Potentially, the biggest mind shift for the security team is delegating the responsibility of tracking and fixing any vulnerabilities to the individual development teams that own the cloud assets. If the CNAPP tool identifies an issue, it should be the responsibility of the asset owner and their dev team to address it—and within the SLA defined by the security team. The cost of being allowed to ‘move fast and break things’ means you are also responsible for fixing what breaks.

The effectiveness of this approach depends heavily on the maturity of the organization as well as the individual teams. More effective teams might be allowed less oversight, while less effective or mature teams might be only allowed a short leash. The people involved also need to understand the importance of fixing security defects and formally allocate time in their sprints for it. For example, teams should be dissuaded from flagging every finding as a ‘false positive’ so the findings disappear from the dashboard. A culture that encourages flagging security issues and increasing visibility should be promoted. They can then be adequately addressed, not hidden or brushed under the carpet to meet delivery timeframes.

This means making the security tools as user-friendly for developers as possible. Rolling out an automated assurance process will require strong change management and constant consultation with the development teams to ensure they get exactly what they want. If you’re not simultaneously making their lives easier and their software more secure, they won’t want to use your tools or follow your process. And if they don’t use what you put in place, they will start finding workarounds to bypass the official process. Even attempting CNAPP might be a waste of time in this type of corporate culture.

The Benefits

Providing the security team are comfortable that these automated checks are producing secure designs, this approach should greatly reduce the manual effort required of security assurance/design assessment team. This should meet our goals of decreasing the time per change, as well as the cost per change to the business. Over time, this solution should remove a pain point and eventually save the business money. This approach also moves away from a point-in-time assessment to a continuous assurance model. The existing assurance team can then shift their focus from checking everybody else’s homework to higher value tasks such as:

Fine-tuning the security policies as new cloud services are consumed.
Proactive risk management – following up on existing risks/exceptions/vulnerabilities that haven’t been addressed.
Pen testing / Red teaming existing solutions that are already in production, rather than incremental changes
Handling edge cases and exceptions
Coming up with new approved integration patterns.

Automating the assurance process will also standardise assessments because solutions either comply with the policies or they don’t.
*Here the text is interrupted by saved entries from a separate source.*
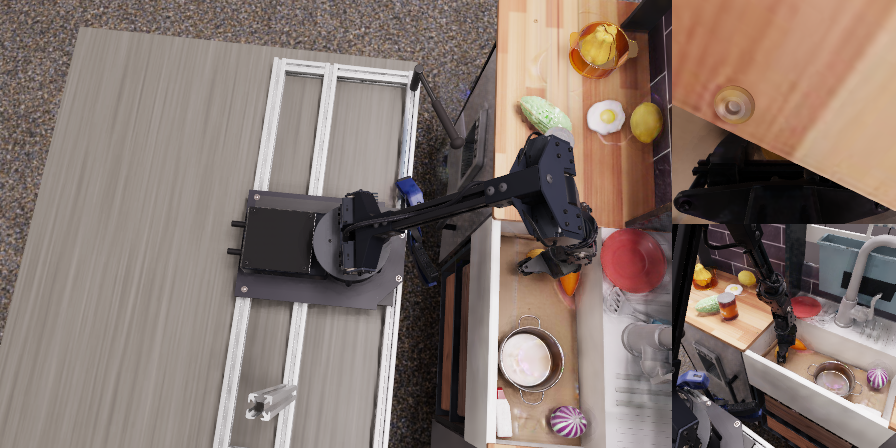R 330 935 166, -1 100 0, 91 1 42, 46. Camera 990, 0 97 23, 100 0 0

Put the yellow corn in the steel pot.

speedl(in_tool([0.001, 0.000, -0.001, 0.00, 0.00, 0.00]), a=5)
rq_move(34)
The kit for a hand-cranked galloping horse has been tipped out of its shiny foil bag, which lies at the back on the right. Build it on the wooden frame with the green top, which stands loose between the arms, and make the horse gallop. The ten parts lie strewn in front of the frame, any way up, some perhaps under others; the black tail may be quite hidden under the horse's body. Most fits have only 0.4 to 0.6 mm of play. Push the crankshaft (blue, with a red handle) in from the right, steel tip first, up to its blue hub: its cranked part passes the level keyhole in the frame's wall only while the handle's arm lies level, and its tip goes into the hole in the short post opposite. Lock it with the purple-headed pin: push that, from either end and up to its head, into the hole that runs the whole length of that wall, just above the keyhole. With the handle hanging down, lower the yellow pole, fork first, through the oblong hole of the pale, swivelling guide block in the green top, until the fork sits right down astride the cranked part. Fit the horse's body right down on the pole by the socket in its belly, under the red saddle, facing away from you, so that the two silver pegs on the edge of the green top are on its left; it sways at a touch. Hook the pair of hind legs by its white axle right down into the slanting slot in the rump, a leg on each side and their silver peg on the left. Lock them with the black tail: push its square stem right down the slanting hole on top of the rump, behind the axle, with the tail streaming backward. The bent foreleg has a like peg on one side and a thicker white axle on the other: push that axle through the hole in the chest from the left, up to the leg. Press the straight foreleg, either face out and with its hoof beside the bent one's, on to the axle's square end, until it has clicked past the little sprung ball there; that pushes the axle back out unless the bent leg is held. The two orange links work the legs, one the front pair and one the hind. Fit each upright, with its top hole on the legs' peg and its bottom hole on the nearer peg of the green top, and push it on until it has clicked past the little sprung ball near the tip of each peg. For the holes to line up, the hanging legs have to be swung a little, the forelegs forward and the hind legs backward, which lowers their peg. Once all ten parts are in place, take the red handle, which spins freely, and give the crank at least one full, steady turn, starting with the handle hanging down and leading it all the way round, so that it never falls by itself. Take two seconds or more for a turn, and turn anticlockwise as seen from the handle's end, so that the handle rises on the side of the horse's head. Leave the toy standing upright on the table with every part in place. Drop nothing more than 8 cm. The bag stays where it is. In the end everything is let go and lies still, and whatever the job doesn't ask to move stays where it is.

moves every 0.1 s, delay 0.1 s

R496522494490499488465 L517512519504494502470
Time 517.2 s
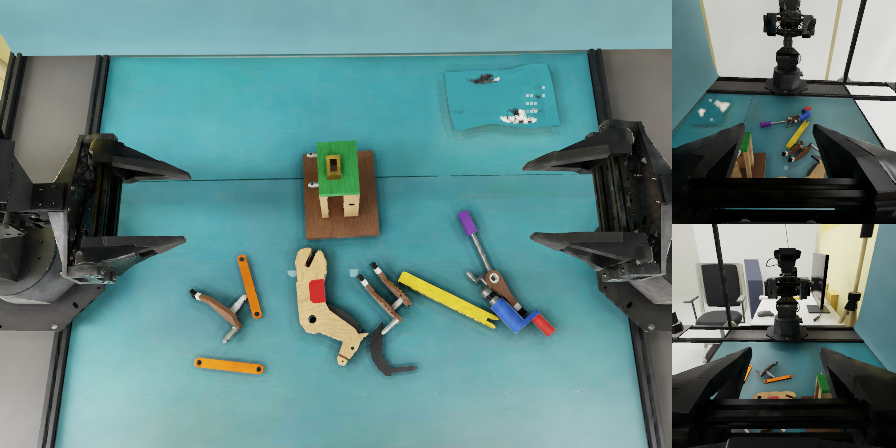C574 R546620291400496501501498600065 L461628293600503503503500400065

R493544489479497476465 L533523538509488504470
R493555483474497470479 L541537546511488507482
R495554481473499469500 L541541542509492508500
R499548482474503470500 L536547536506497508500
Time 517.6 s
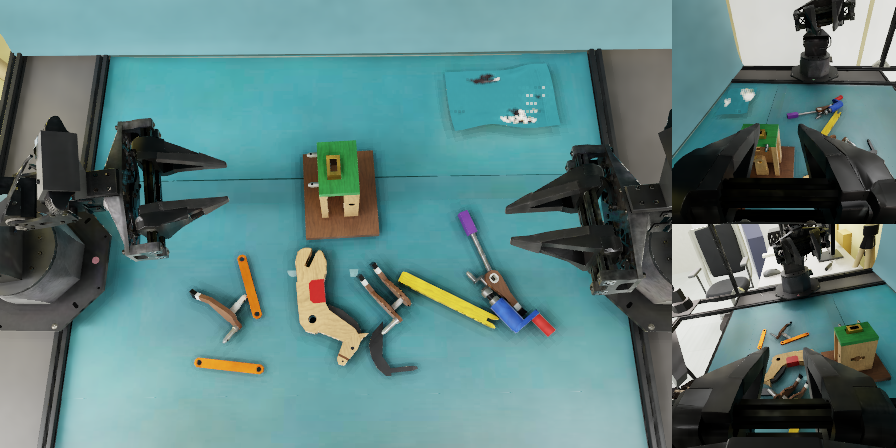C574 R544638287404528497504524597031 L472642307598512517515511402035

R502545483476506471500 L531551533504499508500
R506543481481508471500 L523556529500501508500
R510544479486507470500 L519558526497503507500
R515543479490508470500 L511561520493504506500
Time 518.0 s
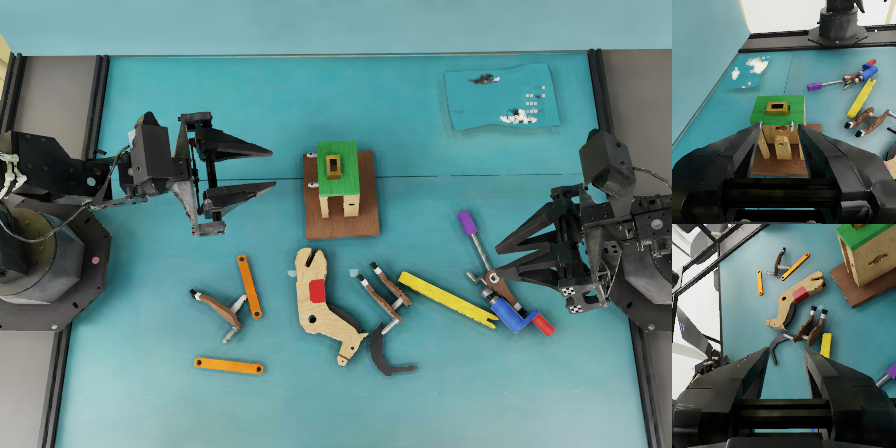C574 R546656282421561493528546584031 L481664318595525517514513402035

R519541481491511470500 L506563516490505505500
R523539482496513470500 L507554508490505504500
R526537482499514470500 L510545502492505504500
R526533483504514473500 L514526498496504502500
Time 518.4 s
Manual reviews give different outcomes depending on the skillset and background of the reviewer and this can be eliminated using automation.

This will take quite a bit of a mind shift for some. The security team will need to stop thinking of themselves as the security police and instead start thinking of themselves as legislators writing the laws. We’ve had security view themselves as the company policeman for quite some time now, and that approach no longer works at the pace the business wants to move. Automation is the name of the game, and enforcement is now Robocop’s (CNAPP) responsibility.

So, to summarise, “all” you need to do is use the design principles of zero trust and overlapping controls (defence in depth) to define patterns that everybody agrees are secure, then use software, automation, and processes to enforce those constraints on solution designs. Yes, I know, it sounds so simple! I realise it’s quite a bit of effort to implement, but over time I reckon the payoff is worth it.

And if you don’t fully trust automation just yet, an alternate approach that perhaps would make CISO’s more comfortable is using automation to augment the existing manual process. This wouldn’t meet the cost requirements, but would significantly increase the security posture of the organisation over time – which can only be a good thing!